Each of these efforts takes a single library standard and, using RDF as its underlying technology, creates a full metadata schema that defines each element of the standard in RDF. The result is that we now have a series of RDF silos, each defining data elements as if they belong uniquely to that standard. We have, for example, at least four different declarations of "place of publication": in ISBD, RDA, FRBR and MODS, each with its own URI. There are some differences between them (e.g. RDA separates place of publication, manufacture, production while ISBD does not) but clearly they should descend from a common ancestor:
RDA: place of publication
RDA: place of distribution
RDA: place of manufacture
FRBRer: has place of publication or distribution
ISBD: has place of publication, production, distribution
This would be annoying, but not unworkable, if these different instances of "place of publication" could be treated as having some meaning in common such that one could link a FRBRer element to an ISBD element, but they cannot. The reason they cannot is that each of these constrains the elements in a particular way that defines its relationship to a single data context (what we generally think of as a "record structure"). The elements are not independent of that context, and this means that each can only be used within that particular context. This is the antithesis of the linked data concept, where data sets from diverse sources share metadata elements. It is this re-use of elements that creates the "link" in linked data. To achieve this, metadata elements need to be unconstrained by a particular context.

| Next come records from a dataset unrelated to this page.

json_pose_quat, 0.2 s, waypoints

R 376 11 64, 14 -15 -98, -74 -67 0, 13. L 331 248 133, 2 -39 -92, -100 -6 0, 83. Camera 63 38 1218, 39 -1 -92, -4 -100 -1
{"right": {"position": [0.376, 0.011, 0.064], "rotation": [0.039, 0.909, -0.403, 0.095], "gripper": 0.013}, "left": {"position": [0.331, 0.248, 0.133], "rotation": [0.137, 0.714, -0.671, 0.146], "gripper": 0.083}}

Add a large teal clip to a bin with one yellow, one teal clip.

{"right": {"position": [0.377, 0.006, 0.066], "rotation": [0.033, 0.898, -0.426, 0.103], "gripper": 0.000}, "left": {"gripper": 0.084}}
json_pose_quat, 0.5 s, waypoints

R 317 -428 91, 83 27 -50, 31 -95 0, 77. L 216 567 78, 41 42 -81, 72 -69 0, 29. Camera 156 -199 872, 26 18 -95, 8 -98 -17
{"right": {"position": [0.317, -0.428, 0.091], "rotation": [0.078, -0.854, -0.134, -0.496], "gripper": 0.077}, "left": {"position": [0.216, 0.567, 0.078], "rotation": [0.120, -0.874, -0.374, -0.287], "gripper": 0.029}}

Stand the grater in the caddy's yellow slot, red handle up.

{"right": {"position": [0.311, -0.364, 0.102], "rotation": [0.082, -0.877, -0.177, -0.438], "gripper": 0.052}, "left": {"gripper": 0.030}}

Linking can also be achieved through vertical relationships, similar to "broader" and "narrower" in thesauri. This is less direct, but makes it possible to mix data sets that have differing levels of granularity. In our case, the ISBD "place of publication, production, distribution" could be defined as broader to the three RDA elements that treat those separately. Unfortunately that is not possible because of the way that ISBD and RDA have been defined in RDF. (I'll post more detail about this later for those who want more.)

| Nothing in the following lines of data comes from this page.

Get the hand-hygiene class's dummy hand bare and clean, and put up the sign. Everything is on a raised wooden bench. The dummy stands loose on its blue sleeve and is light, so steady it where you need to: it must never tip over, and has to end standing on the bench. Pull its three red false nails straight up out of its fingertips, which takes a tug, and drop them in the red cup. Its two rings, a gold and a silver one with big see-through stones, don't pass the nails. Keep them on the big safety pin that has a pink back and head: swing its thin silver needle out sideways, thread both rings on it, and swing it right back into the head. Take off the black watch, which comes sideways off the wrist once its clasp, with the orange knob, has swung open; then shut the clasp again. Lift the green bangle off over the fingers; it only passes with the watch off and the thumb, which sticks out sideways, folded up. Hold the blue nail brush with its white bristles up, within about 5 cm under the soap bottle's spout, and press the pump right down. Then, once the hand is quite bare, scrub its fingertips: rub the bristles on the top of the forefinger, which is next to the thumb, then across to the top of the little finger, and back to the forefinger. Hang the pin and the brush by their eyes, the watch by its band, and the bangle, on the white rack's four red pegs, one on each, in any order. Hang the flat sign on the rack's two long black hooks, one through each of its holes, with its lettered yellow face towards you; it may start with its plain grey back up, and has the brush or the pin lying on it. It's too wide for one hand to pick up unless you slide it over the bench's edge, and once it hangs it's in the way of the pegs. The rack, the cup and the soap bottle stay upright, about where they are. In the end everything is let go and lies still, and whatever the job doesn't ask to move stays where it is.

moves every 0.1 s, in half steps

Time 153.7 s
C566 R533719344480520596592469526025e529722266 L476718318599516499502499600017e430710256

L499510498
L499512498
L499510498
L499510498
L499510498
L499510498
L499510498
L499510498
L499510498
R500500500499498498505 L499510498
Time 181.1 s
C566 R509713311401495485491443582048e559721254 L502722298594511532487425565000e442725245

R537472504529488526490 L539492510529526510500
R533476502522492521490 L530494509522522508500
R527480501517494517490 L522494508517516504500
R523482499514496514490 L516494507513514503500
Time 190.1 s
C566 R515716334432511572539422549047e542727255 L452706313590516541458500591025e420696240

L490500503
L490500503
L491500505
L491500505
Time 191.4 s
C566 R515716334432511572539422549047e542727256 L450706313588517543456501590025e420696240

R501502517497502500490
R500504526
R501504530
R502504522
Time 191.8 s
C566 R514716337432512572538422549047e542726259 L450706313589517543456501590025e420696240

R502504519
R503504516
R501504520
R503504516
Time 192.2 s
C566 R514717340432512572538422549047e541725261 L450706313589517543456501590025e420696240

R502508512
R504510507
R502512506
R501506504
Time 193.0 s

The result is that we now have a series of RDF silos, expressions of our data in RDF that lack the linking capabilities of linked data because they are bound to specific data structures. Clearly we gain little in terms of linked data by creating mutually incompatible bibliographic views. Not only are these RDF schemes not compatible with each other, none will be linkable to bibliographic data from communities outside of libraries who published their data on the Web. That means no linking to Amazon, to Wikipedia, to citations within documents.

Given where we are in the development of linked data for libraries, we now have two options:

1) Define 'super-elements' that float above the record formats and that are not bound by the constraints of the RDF-defined records. In this case there would be a general "place of publication" that is super- to all of the "place of publication" elements in the various records, and would be subordinate to a general concept of "place" that is widely used (possibly a property of GeoNames). To implement linking, each record element would be extrapolated to its super elements.

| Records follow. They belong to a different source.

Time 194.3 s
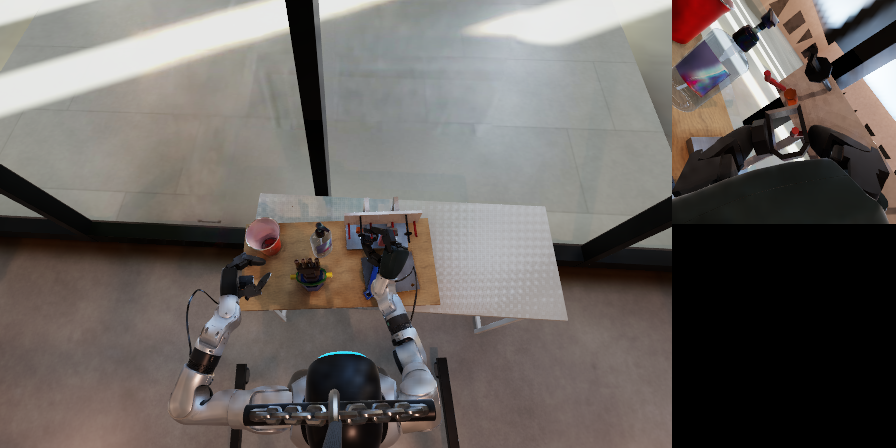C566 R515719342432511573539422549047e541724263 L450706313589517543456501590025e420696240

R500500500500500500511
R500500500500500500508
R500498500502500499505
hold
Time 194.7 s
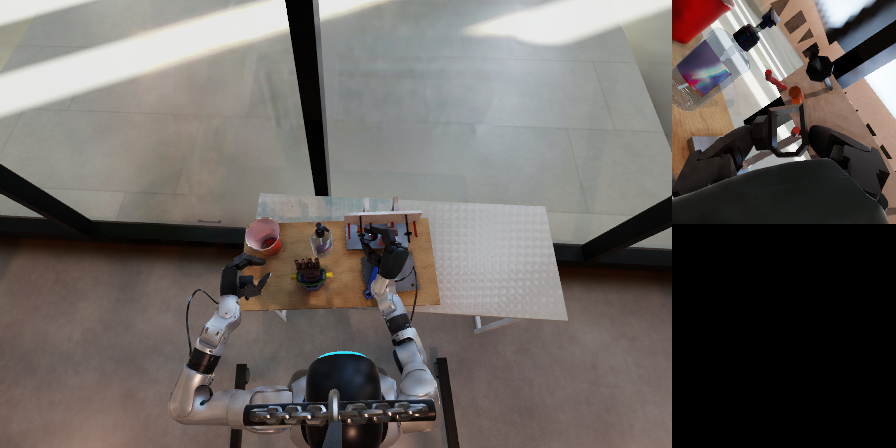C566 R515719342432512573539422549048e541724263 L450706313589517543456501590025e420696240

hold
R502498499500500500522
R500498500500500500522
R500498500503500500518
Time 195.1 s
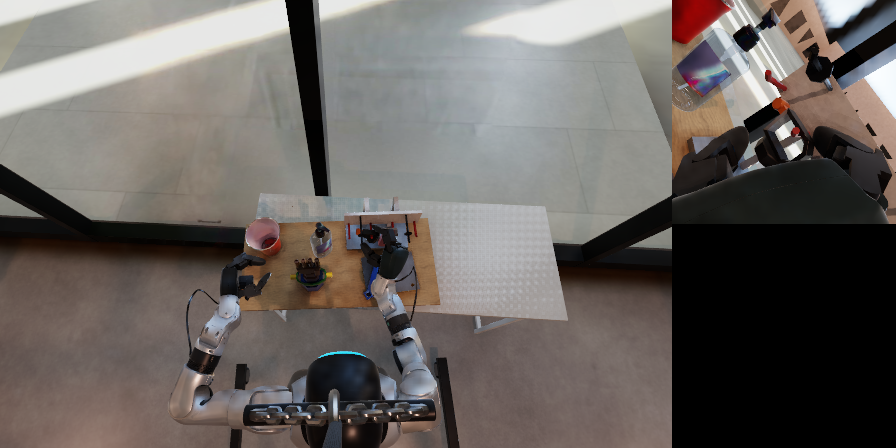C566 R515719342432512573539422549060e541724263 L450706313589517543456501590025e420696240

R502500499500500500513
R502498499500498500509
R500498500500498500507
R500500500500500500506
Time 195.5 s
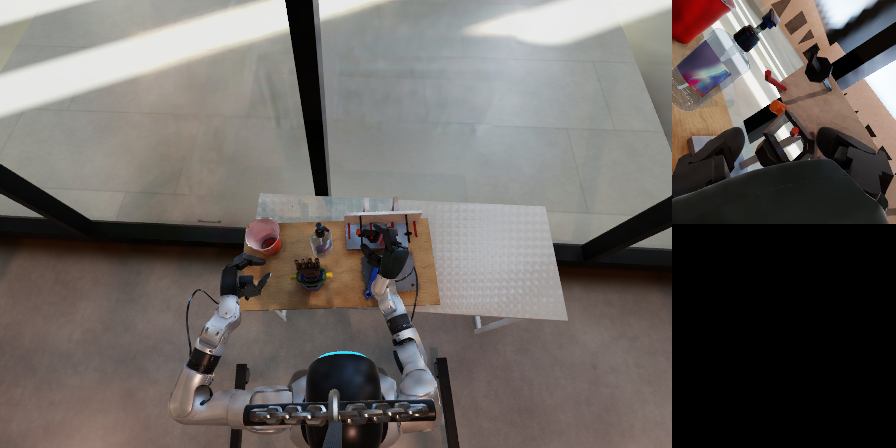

2) Define our data elements outside of any particular record format first, then use these in the record schemas. In this case there would be only one instance of "place of publication" and it would be used throughout the various bibliographic records whenever an element with that meaning is needed. Those records would be interchangeable as linked data using their component data elements, and would interact with other bibliographic data on the Web using the RDF-defined elements and their relationships.

My message here is that we need to be creating data, not records, and that we need to create the data first, then build records with it for those applications where records are needed. Those records will operate internally to library systems, while the data has the potential to make connections in linked data space. I would also suggest that we cease creating silo'd RDF record formats, as these will not move us forward. Instead, we should concentrate on discovering and defining the elements of our data, and begin looking outward at all of the data we want to link to in the vast information universe.


_____
* Note on RDA: RDA in RDF includes two "versions" of each data element: one bound to FRBR and one not. The latter has potential for re-use outside of a FRBR environment, and was designed for this purpose by the DCMI/RDA task force. Its relationship to "official" RDA is somewhat unclear at this time but hopefully will gain support as the linked data concept is absorbed into the bibliographic framework.



9 comments:

Paul Burley said...

This touches on a fundamental question I have about RDA: why are there so many provisions for transcription, when so many elements of the "record" could exist as linked data or defined data elements?

Place of publication is a particularly painful example. You bring this out in your posting, but really, why are we transcribing geographics name when they’re readily available in Geonames, or even in LCSH? Similarly, why are we transcribing publisher names? A publisher is just another corporate body, this data could come from LC/NAF / VIAF. On a tangent but, why are we manually transcribing "pages", "leaves", "illustrations", "maps", etc., when these could simply be predefined data elements?

Karen, I lack your expertise, but I often look at the RDA text and wonder if it's just a hindrance towards moving into a linked data world.

Karen Coyle said...

Paul,

I have the same "sinking feeling" about RDA, but keep hoping that we'll work out some of these issues as systems are built to implement RDA. There is a group meeting at ALA that is working on recommendations to make the elements of physical description, like "pages," into data rather than text. Once again, however, this is being done within the cataloging community with no systems or vendor input. That fact just boggles my mind.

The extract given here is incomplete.